There are 10 types of people in this world, those who understand binary and those who don’t. — Unknown

Photo by Alexander Sinn on Unsplash

Why do we use the decimal system?

The history of counting methods is rich and complicated, so unfortunately, much of it has to be passed over in this article. The main point is that humans eventually started to count in the decimal system, aka “base-10”, because we have 10 fingers (“dec” means 10 in Latin and Greek). Nowadays, counting this way may seem like second nature, however, the number 10 has no significant meaning in the universe. It just seems important to us because we chose our counting system to have 10 characters: 0, 1, 2, 3, 4, 5, 6, 7, 8, and 9. We could have easily chosen any other number.

Some ancient civilizations did use other numbers, such as the Egyptians counting some hand knuckles in a base-12 system, the Mayans counting on their hands and toes for a base-20 system, and the Babylonians counting in a base-60 system by counting on all their hand knuckles. Binary is simply just a base-2 system. These are all examples of positional notation systems, where the location of the digit signifies how “important it” is. This is an alternative to the sign-value notation that Roman Numerals use.

What is binary?

When many people think of binary, they may remember the scene from the Matrix where an endless stream of 0’s and 1’s tearing across a screen — looking quite intimidating. However, binary is no more than just another way to count. The Greek and Latin word, “bi”, means 2. This is because there are 2 distinct values that a single number in binary can have: 0 and 1. Instead of calling a single value a “digit”, as we do in decimal, we call a single binary value a “bit”.

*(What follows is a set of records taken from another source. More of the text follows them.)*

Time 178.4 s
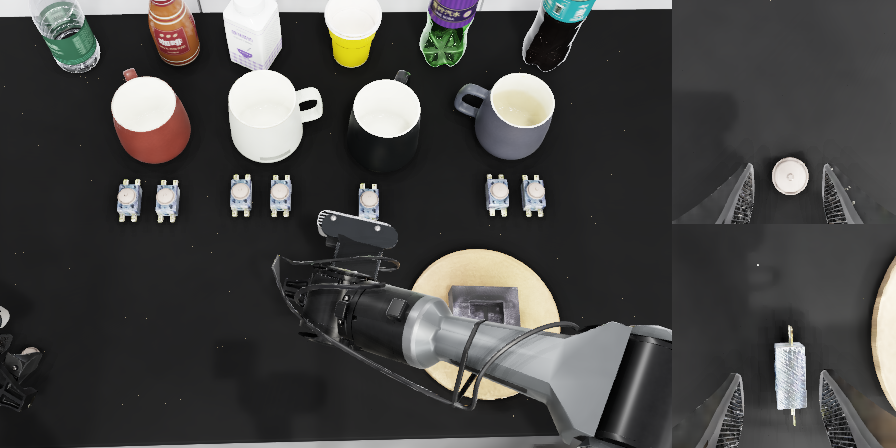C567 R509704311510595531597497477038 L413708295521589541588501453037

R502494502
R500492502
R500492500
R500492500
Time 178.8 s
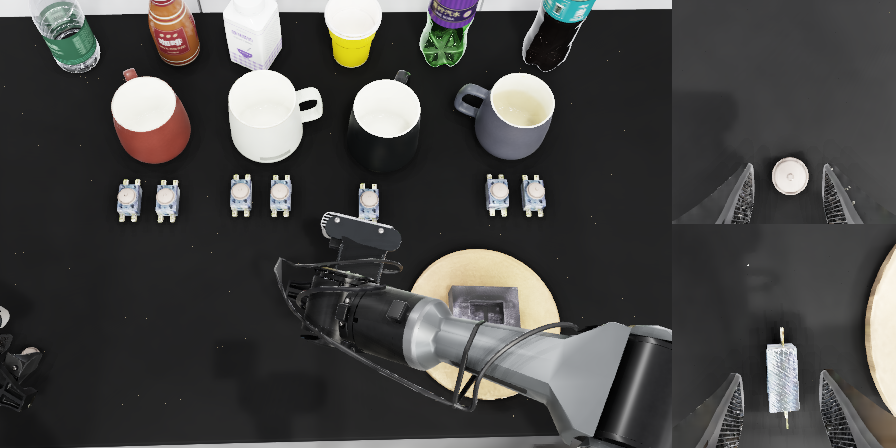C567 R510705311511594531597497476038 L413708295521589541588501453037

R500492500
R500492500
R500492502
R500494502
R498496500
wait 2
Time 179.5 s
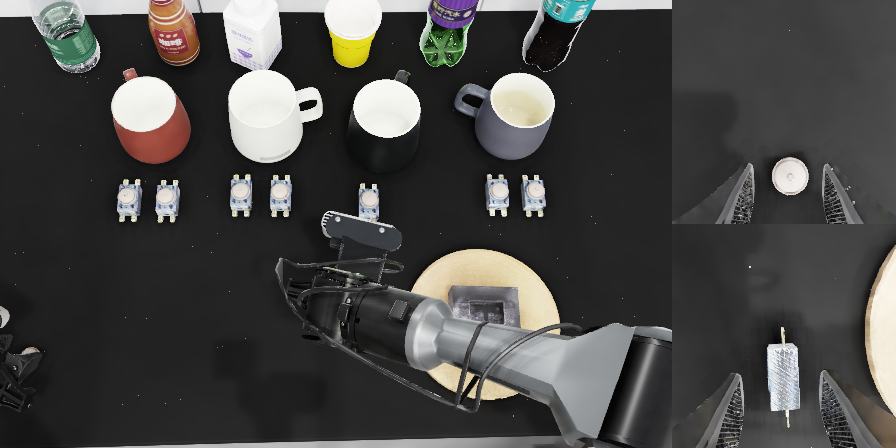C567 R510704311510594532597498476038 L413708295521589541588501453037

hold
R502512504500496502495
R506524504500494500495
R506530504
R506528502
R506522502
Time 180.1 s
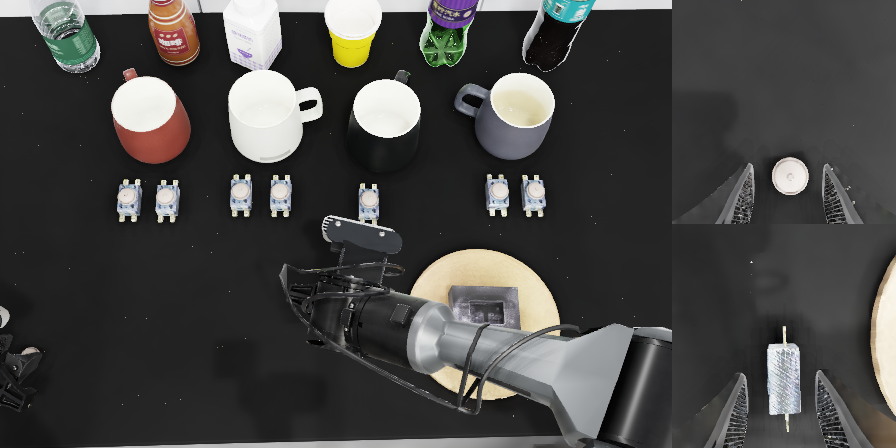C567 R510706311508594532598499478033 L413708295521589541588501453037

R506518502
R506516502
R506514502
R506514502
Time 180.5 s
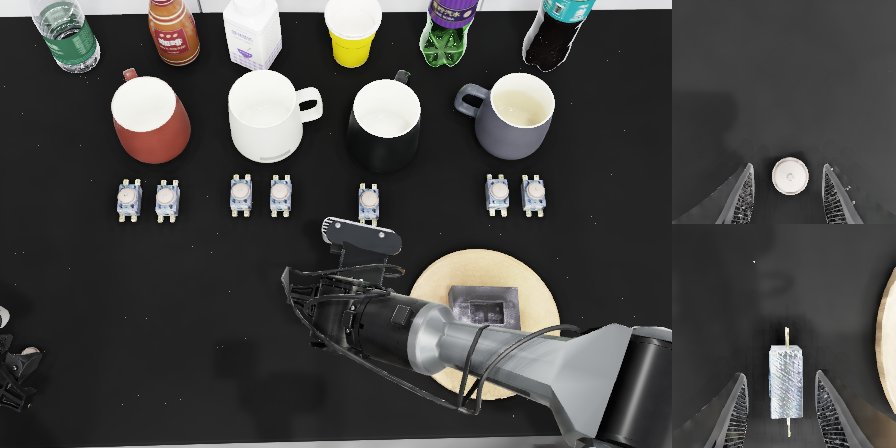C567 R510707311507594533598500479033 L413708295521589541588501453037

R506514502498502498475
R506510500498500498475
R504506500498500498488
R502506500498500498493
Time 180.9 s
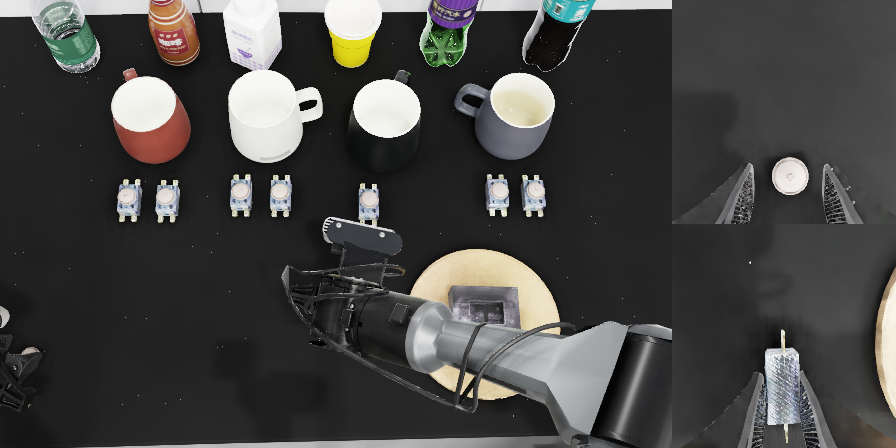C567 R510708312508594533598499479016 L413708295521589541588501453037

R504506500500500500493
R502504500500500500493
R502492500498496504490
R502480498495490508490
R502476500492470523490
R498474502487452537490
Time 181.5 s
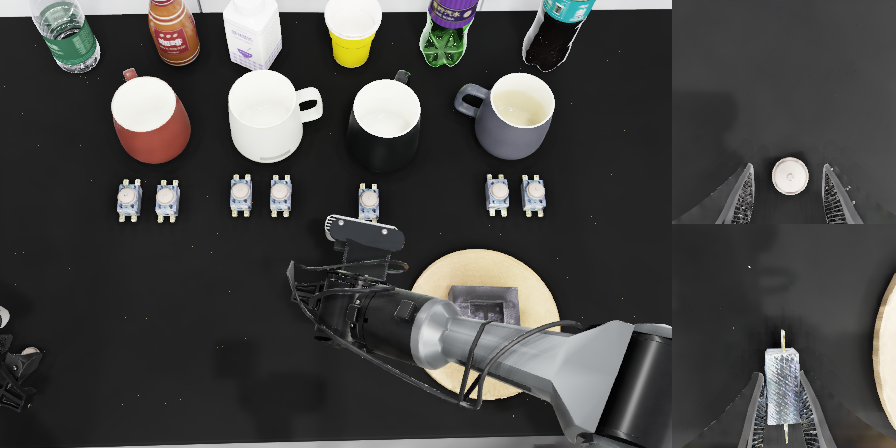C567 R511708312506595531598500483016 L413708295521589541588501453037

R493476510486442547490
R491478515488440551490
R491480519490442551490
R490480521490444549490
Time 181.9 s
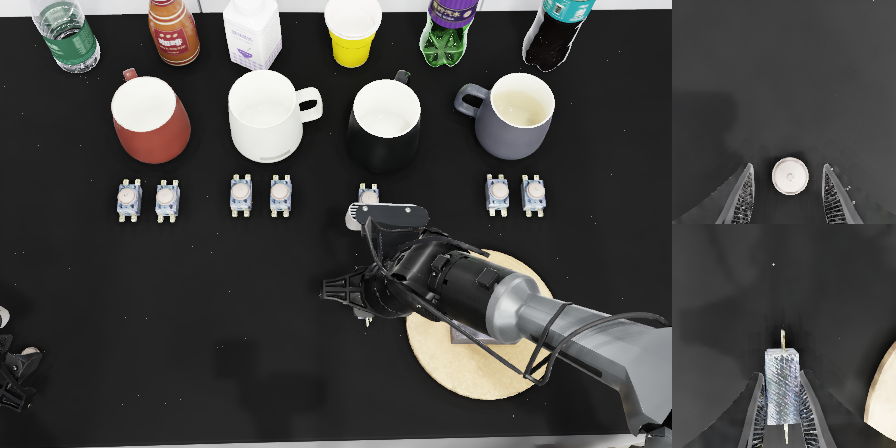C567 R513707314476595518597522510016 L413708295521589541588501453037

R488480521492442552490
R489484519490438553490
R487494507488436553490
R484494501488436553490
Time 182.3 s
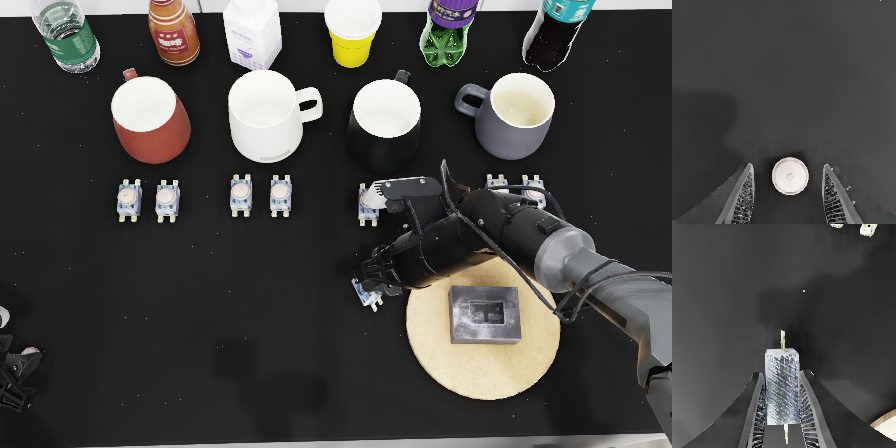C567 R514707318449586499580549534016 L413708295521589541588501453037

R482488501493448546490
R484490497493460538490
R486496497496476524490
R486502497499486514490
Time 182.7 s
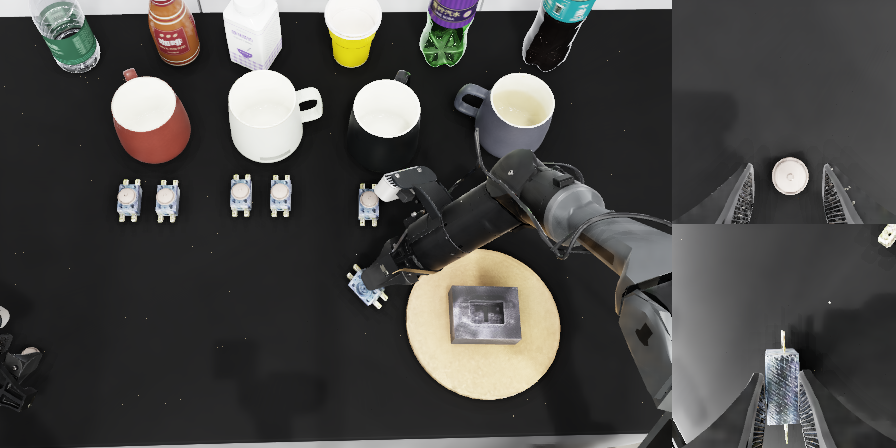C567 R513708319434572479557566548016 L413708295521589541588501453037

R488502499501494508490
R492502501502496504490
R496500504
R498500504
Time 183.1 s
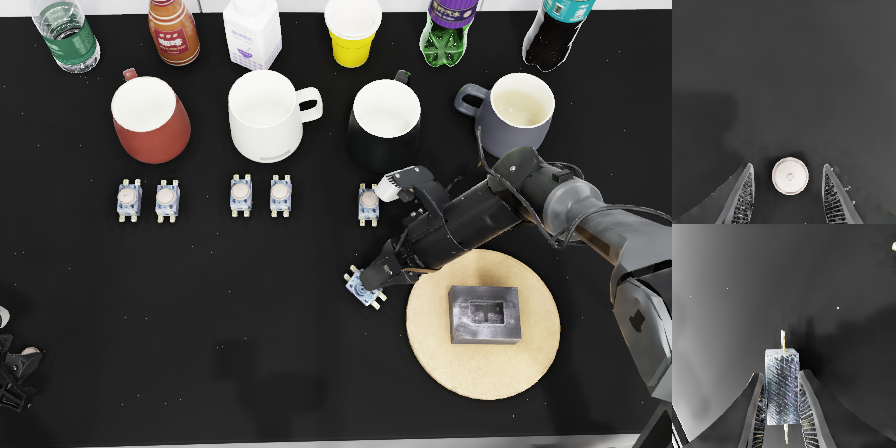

So how do we count in binary? It is no different than how we count in decimal. Consider the decimal number, 4039. This can be represented as:
4 1000’s, 0 100's, 3 10’s, and 9 1’s.

In mathematical terms:
4039 = 4x1000 + 0x100+ 3x10 + 9x1.

There is one more generalization we can make here. Notice that as the digits move to the left by one, the value that they get multiplied by increases by 10x ( 1 ->10 -> 100 -> 1000 -> …). So we can also write this as:
4039 = 4(10³) +0(10²) + 3(10¹) + 9(10⁰).

All positional notation systems operate in this same way. Decimal is a base-10 system, so that’s why the powers of 10 are used. Also, the digits can’t get any larger than 10–1 = 9. Differently based systems have different powers and different limits, but they all operate similarly.


Now that we took a deep dive into how decimal numbers work, we can talk about binary numbers. Binary numbers operate just like digital numbers, except for 2 differences.

  1. The values increase by powers of 2 as the bits move from right to left.
  2. The maximum value that a bit can be is 2–1=1. So it can be either 0 or 1.

As an example, let’s convert the digital number 53 to binary. There are multiple techniques to do this, but the main idea is to find the correct combination of powers of 2’s that add up to the desired value. This is quite difficult to get the hang of, but a bonus section at the bottom of this article will explain how to do this with just pencil and paper. The solution is below:
53 = 1(2⁵) + 1(2⁴) + 0(2³) + 1(2²) + 0(2¹) + 1(2⁰)

To ensure that this is correct, this equation will be simplified and solved:
53 = 2⁵ + 2⁴ + 2² + 2⁰
53 = 32 +16 + 4 + 1
53 = 53

We can see that this equation correctly solves for the original number! But how do we convert this to binary? The first equation actually already has the answer. The coefficients in front of each of the powers of 2 make up the binary solution: 110101. To ensure that this isn’t confused for the decimal number, 110,101, the common notation to show that a number is binary is to lead it with a “0b”. So we would write our solution as 0b110101.

Binary to decimal

It is much easier to understand how to go from binary to decimal than from decimal to binary. We will do this with the binary number, 0b1011.

The first step is to simply convert the binary number to its positional notation:
0b1011 = 1(2³) + 0(2²) + 1(2¹) + 1(2⁰)

Then, simplify the equation:
0b1011 = 2³ + 2¹ + 1
0b1011 = 8 + 2 + 1
0b1011 = 11
Now we have our final answer, 0b1011 in binary is equal to 11 in decimal!

Why do we use binary?


Now that we understand what binary numbers are and how to convert to and from them… why should we care? Well, binary numbers are significantly easier to represent in computers than decimal numbers are. This is because of the transistor, which is an electrical device that forms the foundation of all computer systems.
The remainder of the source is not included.